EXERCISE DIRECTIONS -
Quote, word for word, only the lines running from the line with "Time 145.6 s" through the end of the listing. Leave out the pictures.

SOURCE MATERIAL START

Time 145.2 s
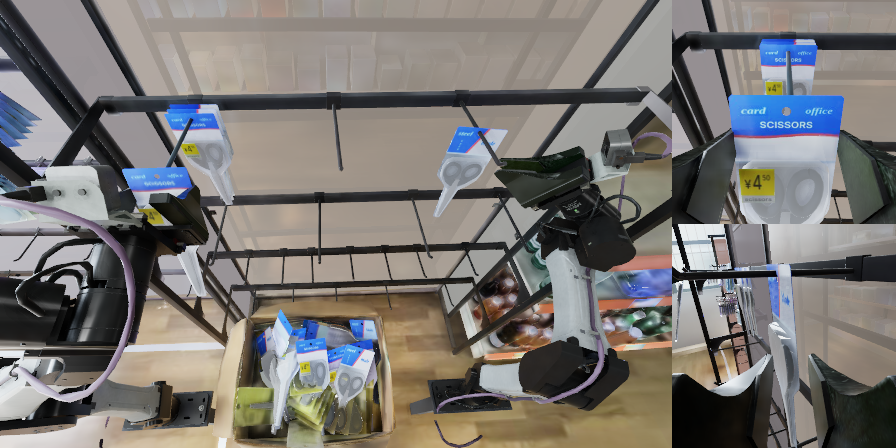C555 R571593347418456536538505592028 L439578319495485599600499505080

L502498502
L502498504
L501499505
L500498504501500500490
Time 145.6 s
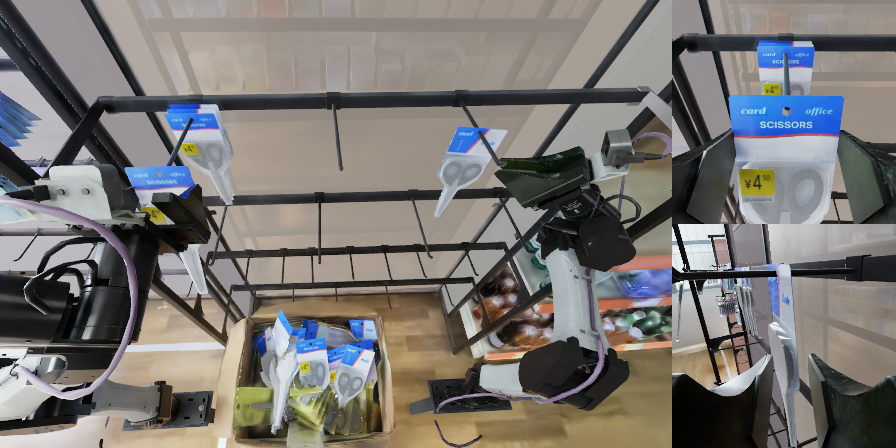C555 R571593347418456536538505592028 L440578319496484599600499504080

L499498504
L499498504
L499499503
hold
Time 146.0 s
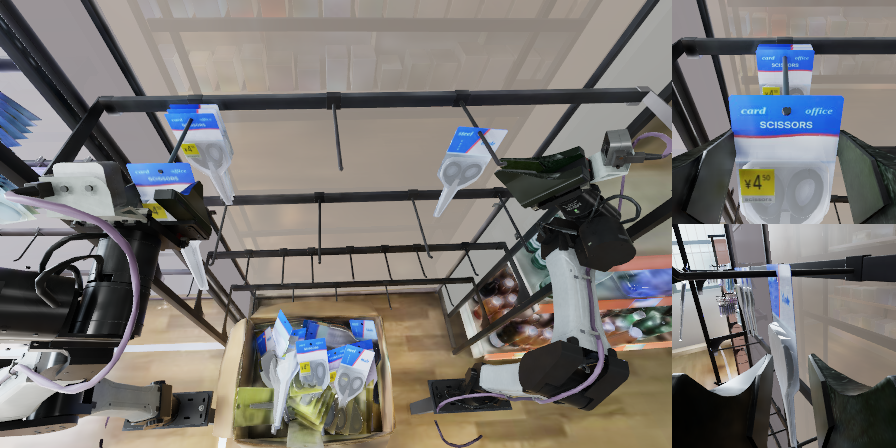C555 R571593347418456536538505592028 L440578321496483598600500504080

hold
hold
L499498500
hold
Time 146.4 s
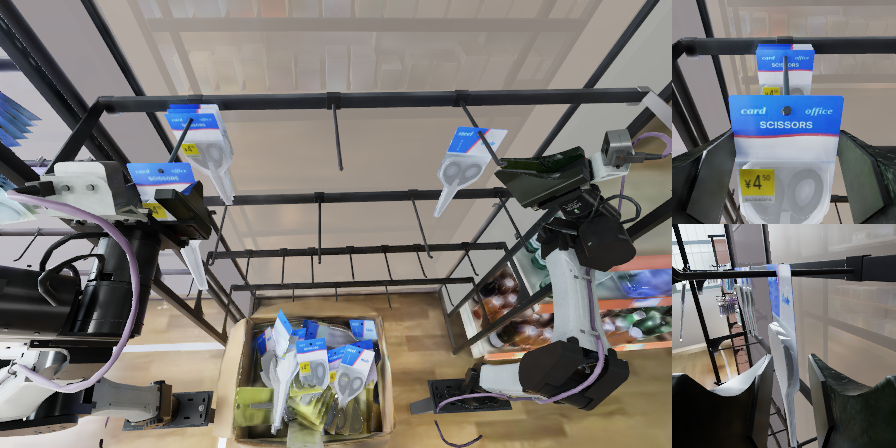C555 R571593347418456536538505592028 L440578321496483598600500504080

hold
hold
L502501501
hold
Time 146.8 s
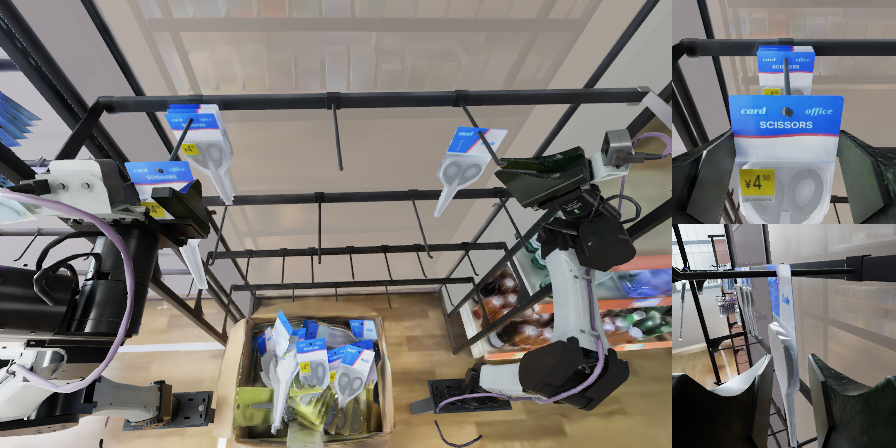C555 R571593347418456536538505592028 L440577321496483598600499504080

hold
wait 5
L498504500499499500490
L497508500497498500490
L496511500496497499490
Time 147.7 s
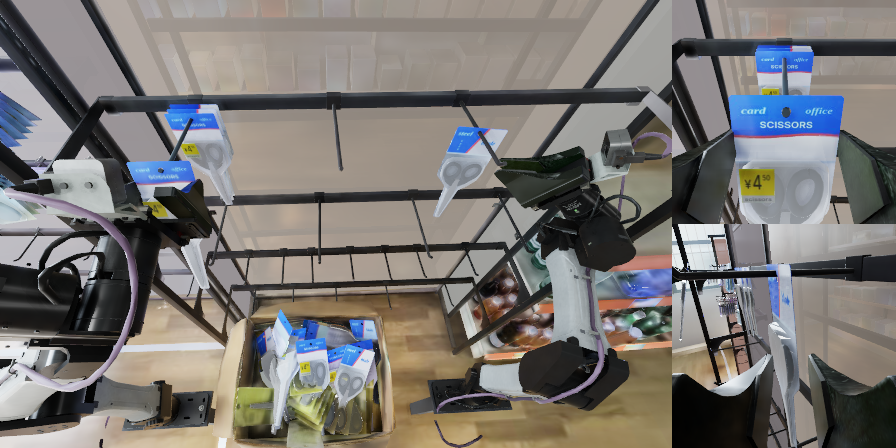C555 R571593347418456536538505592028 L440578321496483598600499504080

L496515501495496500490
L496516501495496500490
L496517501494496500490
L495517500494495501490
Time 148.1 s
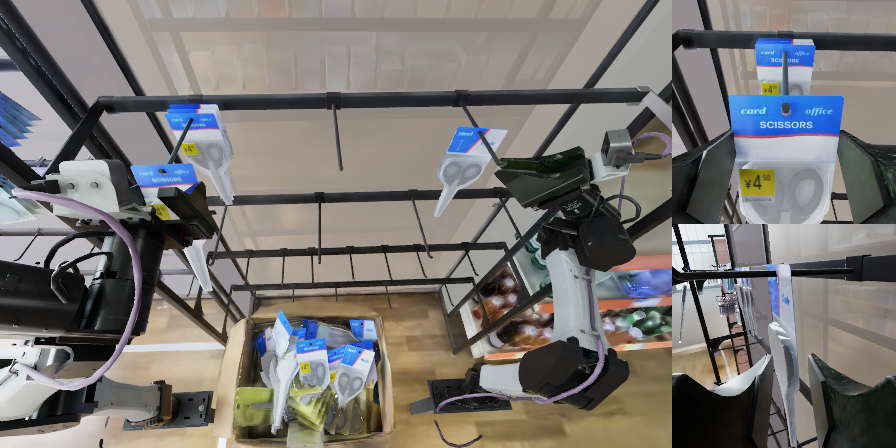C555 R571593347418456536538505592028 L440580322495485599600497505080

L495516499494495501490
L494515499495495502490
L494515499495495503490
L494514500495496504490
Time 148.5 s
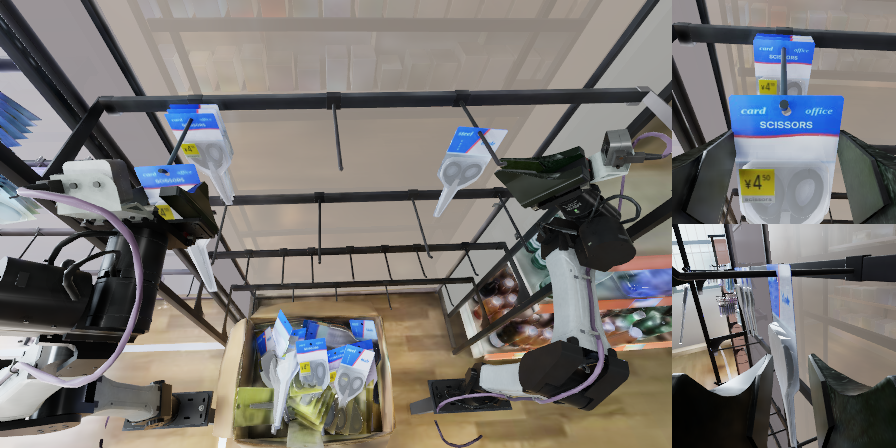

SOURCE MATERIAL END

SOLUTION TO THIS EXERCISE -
Time 145.6 s
C555 R571593347418456536538505592028 L440578319496484599600499504080

L499498504
L499498504
L499499503
hold
Time 146.0 s
C555 R571593347418456536538505592028 L440578321496483598600500504080

hold
hold
L499498500
hold
Time 146.4 s
C555 R571593347418456536538505592028 L440578321496483598600500504080

hold
hold
L502501501
hold
Time 146.8 s
C555 R571593347418456536538505592028 L440577321496483598600499504080

hold
wait 5
L498504500499499500490
L497508500497498500490
L496511500496497499490
Time 147.7 s
C555 R571593347418456536538505592028 L440578321496483598600499504080

L496515501495496500490
L496516501495496500490
L496517501494496500490
L495517500494495501490
Time 148.1 s
C555 R571593347418456536538505592028 L440580322495485599600497505080

L495516499494495501490
L494515499495495502490
L494515499495495503490
L494514500495496504490
Time 148.5 s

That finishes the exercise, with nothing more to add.